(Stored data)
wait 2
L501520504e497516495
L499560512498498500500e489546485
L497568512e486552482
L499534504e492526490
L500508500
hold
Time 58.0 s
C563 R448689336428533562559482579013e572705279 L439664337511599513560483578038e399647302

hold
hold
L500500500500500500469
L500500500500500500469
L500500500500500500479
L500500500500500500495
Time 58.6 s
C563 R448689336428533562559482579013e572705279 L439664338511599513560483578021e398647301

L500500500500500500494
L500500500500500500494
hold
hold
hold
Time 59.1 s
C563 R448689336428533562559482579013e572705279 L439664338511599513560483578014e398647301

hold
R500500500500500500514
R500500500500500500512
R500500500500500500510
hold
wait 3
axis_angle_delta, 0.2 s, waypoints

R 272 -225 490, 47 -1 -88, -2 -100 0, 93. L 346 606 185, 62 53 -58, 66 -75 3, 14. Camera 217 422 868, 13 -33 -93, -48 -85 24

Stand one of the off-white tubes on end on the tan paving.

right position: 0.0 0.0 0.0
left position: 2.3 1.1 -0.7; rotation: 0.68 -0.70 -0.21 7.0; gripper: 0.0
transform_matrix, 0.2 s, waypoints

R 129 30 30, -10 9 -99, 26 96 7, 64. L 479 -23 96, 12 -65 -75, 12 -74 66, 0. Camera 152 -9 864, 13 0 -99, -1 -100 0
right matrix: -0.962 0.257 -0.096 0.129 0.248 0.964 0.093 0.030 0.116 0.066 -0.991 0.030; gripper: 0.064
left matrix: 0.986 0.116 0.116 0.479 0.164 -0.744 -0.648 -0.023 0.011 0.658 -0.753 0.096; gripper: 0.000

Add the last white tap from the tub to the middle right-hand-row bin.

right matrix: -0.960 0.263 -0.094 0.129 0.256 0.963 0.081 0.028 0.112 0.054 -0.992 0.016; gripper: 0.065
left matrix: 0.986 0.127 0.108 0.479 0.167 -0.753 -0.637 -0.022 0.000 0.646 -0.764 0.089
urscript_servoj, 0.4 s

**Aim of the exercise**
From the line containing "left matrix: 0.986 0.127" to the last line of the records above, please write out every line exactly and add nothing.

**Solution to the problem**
left matrix: 0.986 0.127 0.108 0.479 0.167 -0.753 -0.637 -0.022 0.000 0.646 -0.764 0.089
urscript_servoj, 0.4 s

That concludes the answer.